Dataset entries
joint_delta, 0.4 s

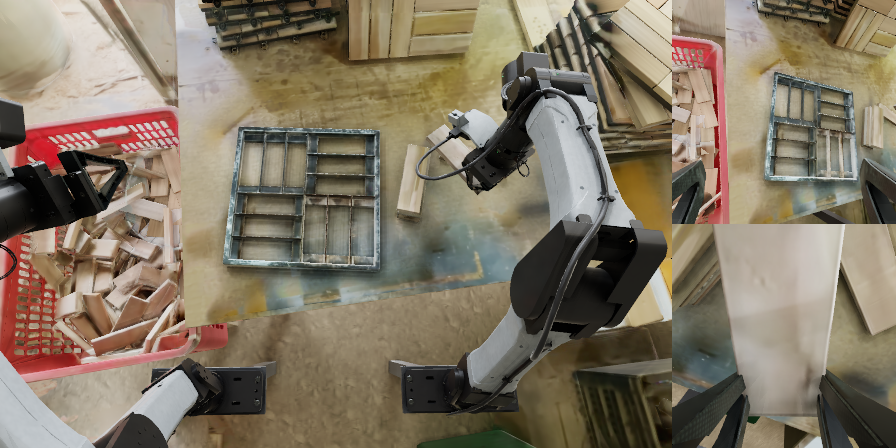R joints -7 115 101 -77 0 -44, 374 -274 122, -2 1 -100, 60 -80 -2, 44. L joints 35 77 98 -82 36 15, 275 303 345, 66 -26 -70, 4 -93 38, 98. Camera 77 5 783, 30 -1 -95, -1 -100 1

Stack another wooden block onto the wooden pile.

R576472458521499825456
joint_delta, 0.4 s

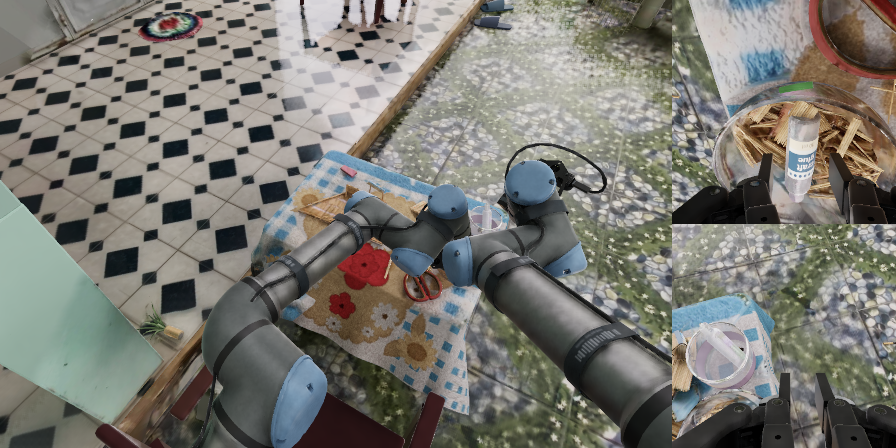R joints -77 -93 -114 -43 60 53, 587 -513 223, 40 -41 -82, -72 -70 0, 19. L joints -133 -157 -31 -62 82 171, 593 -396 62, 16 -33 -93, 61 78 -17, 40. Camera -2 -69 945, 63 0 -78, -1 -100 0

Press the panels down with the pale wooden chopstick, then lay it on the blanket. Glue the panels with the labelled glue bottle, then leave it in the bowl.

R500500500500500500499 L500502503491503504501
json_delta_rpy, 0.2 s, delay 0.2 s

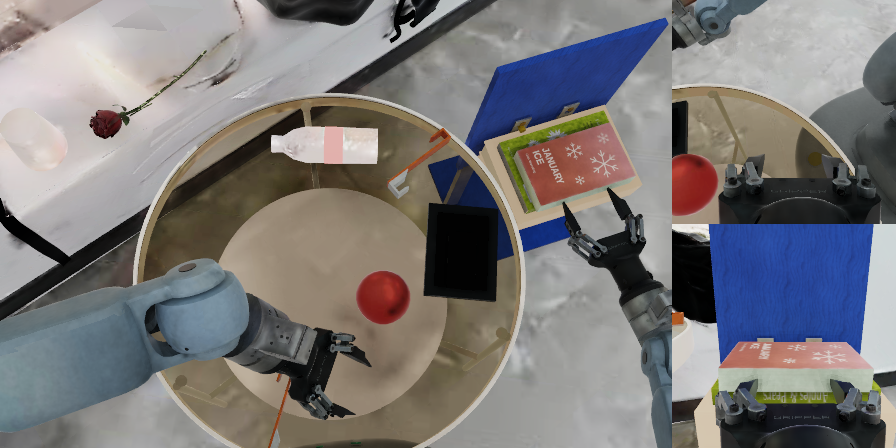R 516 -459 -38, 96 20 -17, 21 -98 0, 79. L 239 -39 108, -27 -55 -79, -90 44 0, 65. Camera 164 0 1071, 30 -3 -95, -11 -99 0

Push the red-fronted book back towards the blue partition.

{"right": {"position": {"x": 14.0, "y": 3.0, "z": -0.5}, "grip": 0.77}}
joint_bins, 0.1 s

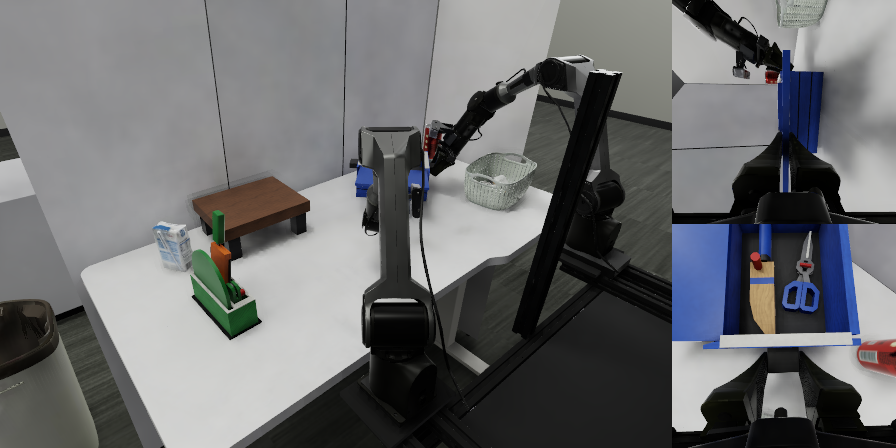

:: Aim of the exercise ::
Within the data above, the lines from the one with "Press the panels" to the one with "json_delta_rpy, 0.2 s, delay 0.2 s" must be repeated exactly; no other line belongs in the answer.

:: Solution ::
Press the panels down with the pale wooden chopstick, then lay it on the blanket. Glue the panels with the labelled glue bottle, then leave it in the bowl.

R500500500500500500499 L500502503491503504501
json_delta_rpy, 0.2 s, delay 0.2 s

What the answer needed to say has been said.